New technique could lead to rewritable memory devices and low-power electronics

Near-field scanning microscope image of nanocircuits “written” into a 2D device made of boron nitride and graphene. (Credit: Alex Zettl/Berkeley Lab)

A research team led by Alex Zettl, senior faculty scientist in Berkeley Lab’s Materials Sciences Division and professor of physics at UC Berkeley, has developed a new technique for fabricating tiny circuits from ultrathin materials for next-generation electronics, such as rewritable, low-power memory circuits. Their findings were reported in the journal Nature Electronics.

Using the nanofabrication facility at the Molecular Foundry, the researchers prepared two different 2D devices known as van der Waals heterostructures: one by sandwiching graphene between two layers of boron nitride; and another by sandwiching molybdenum disulfide.

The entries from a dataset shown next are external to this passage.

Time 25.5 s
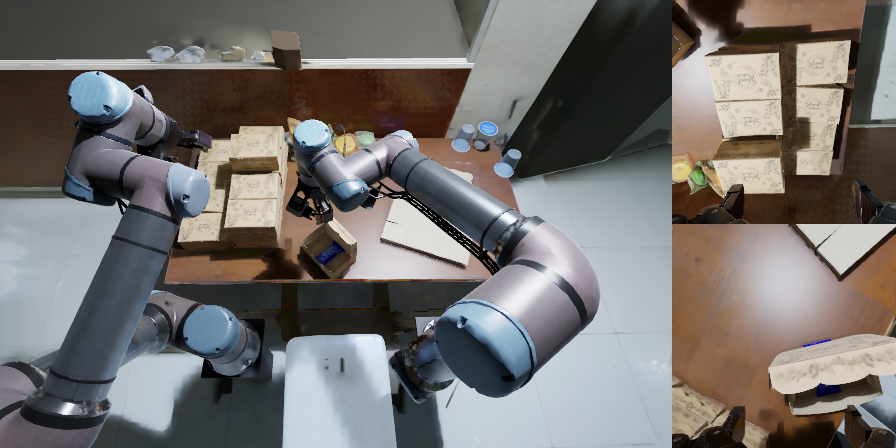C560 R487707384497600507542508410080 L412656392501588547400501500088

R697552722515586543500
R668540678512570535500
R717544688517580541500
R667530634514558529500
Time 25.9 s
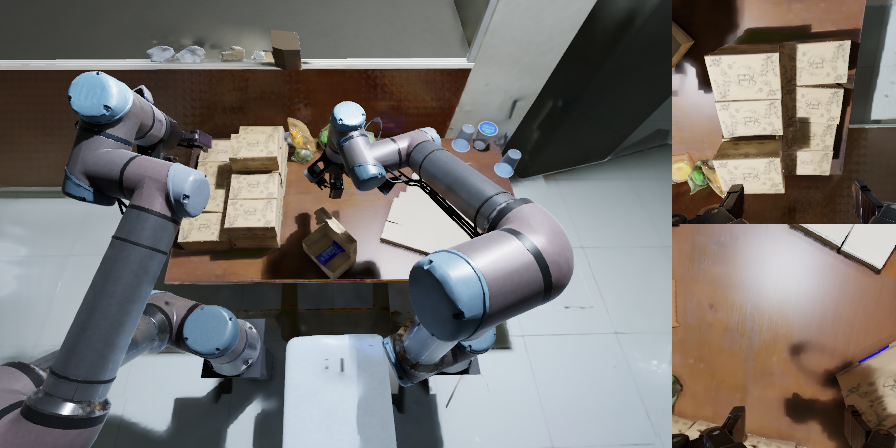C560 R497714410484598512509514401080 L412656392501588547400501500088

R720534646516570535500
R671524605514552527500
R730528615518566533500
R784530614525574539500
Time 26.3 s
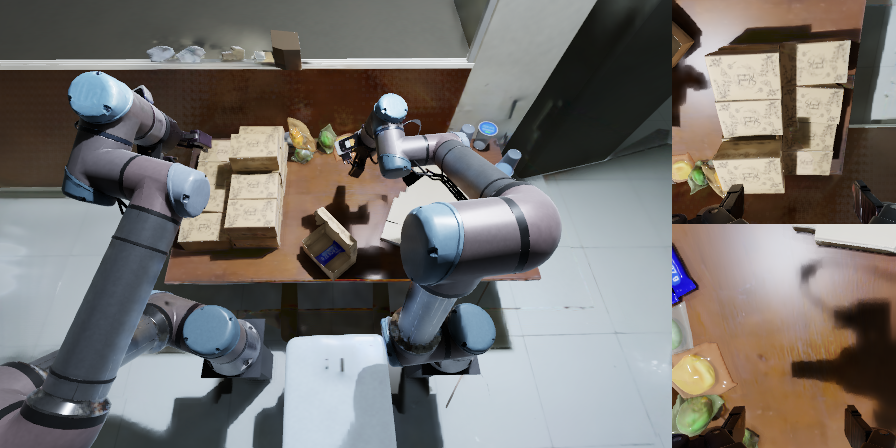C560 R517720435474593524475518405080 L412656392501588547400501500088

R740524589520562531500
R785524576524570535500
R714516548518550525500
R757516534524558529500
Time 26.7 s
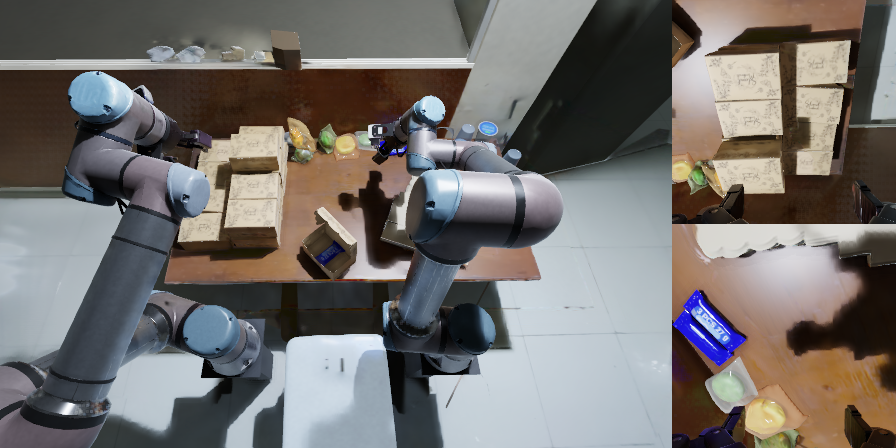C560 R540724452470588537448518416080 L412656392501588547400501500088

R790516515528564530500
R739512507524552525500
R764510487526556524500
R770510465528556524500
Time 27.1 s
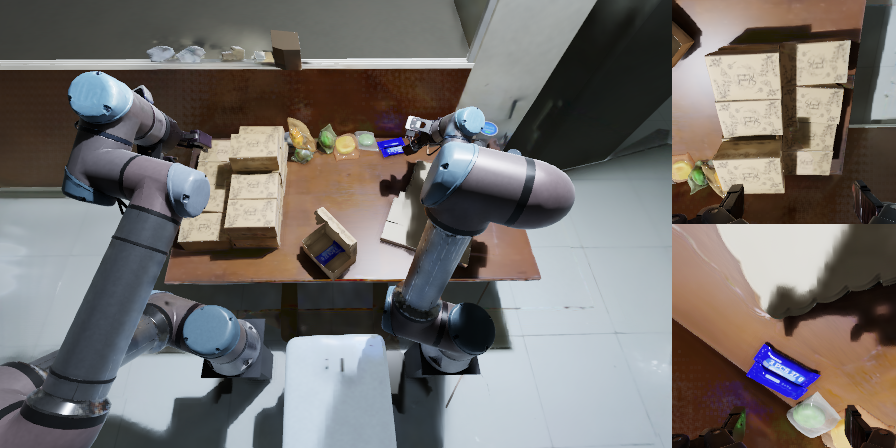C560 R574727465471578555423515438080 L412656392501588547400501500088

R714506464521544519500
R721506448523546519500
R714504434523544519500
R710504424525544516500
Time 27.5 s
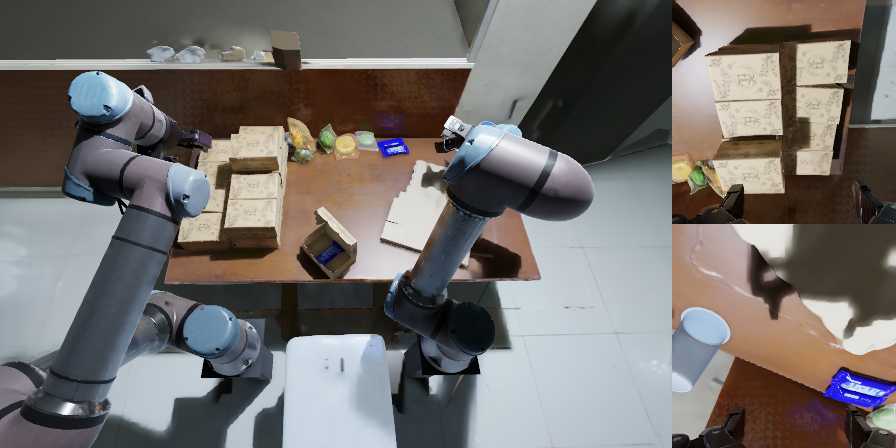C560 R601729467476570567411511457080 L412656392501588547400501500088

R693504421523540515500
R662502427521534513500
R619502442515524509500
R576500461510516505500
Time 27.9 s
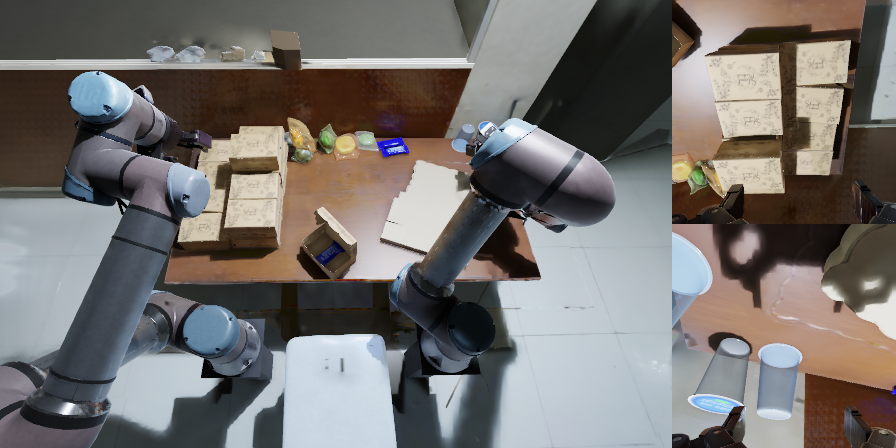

When applying a fine electron beam to the boron-nitride “sandwiches,” the researchers demonstrated that they can “write” nanoscale conducting channels, or nanocircuits, into the core “active” layer by controlling the intensity of electron beam exposure while properly controlling a back-gate electric field.

When written into the graphene or molybdenum disulfide layer, these nanocircuits allow high densities of electrons, or quasiparticles called holes, to accumulate and move through the semiconductor along narrow predetermined tracks at ultrahigh speeds with few collisions – like cars racing through a freeway within inches of each other without crashing or stalling.

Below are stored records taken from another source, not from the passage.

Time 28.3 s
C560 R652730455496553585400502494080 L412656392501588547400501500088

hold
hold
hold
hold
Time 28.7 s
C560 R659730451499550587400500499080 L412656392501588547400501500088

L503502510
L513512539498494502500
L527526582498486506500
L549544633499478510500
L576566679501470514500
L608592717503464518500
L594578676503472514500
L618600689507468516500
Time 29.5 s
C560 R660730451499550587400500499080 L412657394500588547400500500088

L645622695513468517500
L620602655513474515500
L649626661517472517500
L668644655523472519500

The researchers also found that reapplying the electron beam with a special back-gate to the 2D materials can erase nanocircuits that have already been written – or write additional or different circuits in the same device, which suggests that the technique has great potential for next-generation reconfigurable 2D electronics.

Importantly, the researchers demonstrated that the material’s conducting states and ultrahigh electronic mobility persists even after the electron beam and the back-gate have been removed. This finding is critical to many applications, including energy-efficient nonvolatile memory devices that do not require constant power to retain data, said lead author Wu Shi, a project scientist in Berkeley Lab’s Materials Sciences Division and the Zettl Lab at UC Berkeley.